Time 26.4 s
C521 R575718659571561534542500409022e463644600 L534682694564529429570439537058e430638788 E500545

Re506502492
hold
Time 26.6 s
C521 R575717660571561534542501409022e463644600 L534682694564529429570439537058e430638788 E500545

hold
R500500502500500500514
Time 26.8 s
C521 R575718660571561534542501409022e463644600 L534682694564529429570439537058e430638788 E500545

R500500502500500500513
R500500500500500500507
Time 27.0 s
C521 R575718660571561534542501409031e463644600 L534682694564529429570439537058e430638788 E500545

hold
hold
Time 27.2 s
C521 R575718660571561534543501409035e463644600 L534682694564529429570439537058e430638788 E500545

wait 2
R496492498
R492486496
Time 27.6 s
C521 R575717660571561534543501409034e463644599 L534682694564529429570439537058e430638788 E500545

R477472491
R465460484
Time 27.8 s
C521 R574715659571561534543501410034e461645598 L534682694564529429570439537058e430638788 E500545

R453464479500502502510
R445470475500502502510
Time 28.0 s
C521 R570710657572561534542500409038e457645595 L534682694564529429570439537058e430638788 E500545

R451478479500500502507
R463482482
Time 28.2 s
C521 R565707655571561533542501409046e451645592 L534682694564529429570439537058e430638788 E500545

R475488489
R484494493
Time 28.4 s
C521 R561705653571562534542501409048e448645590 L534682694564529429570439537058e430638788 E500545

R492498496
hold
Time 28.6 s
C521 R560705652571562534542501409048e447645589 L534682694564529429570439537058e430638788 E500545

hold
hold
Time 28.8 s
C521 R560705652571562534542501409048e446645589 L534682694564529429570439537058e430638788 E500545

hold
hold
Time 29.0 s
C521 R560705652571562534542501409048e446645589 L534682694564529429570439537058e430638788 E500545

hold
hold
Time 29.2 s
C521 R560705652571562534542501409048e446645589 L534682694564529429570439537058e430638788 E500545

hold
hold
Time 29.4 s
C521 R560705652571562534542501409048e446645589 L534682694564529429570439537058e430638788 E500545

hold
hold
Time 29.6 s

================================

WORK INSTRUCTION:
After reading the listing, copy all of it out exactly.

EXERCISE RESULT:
Time 26.4 s
C521 R575718659571561534542500409022e463644600 L534682694564529429570439537058e430638788 E500545

Re506502492
hold
Time 26.6 s
C521 R575717660571561534542501409022e463644600 L534682694564529429570439537058e430638788 E500545

hold
R500500502500500500514
Time 26.8 s
C521 R575718660571561534542501409022e463644600 L534682694564529429570439537058e430638788 E500545

R500500502500500500513
R500500500500500500507
Time 27.0 s
C521 R575718660571561534542501409031e463644600 L534682694564529429570439537058e430638788 E500545

hold
hold
Time 27.2 s
C521 R575718660571561534543501409035e463644600 L534682694564529429570439537058e430638788 E500545

wait 2
R496492498
R492486496
Time 27.6 s
C521 R575717660571561534543501409034e463644599 L534682694564529429570439537058e430638788 E500545

R477472491
R465460484
Time 27.8 s
C521 R574715659571561534543501410034e461645598 L534682694564529429570439537058e430638788 E500545

R453464479500502502510
R445470475500502502510
Time 28.0 s
C521 R570710657572561534542500409038e457645595 L534682694564529429570439537058e430638788 E500545

R451478479500500502507
R463482482
Time 28.2 s
C521 R565707655571561533542501409046e451645592 L534682694564529429570439537058e430638788 E500545

R475488489
R484494493
Time 28.4 s
C521 R561705653571562534542501409048e448645590 L534682694564529429570439537058e430638788 E500545

R492498496
hold
Time 28.6 s
C521 R560705652571562534542501409048e447645589 L534682694564529429570439537058e430638788 E500545

hold
hold
Time 28.8 s
C521 R560705652571562534542501409048e446645589 L534682694564529429570439537058e430638788 E500545

hold
hold
Time 29.0 s
C521 R560705652571562534542501409048e446645589 L534682694564529429570439537058e430638788 E500545

hold
hold
Time 29.2 s
C521 R560705652571562534542501409048e446645589 L534682694564529429570439537058e430638788 E500545

hold
hold
Time 29.4 s
C521 R560705652571562534542501409048e446645589 L534682694564529429570439537058e430638788 E500545

hold
hold
Time 29.6 s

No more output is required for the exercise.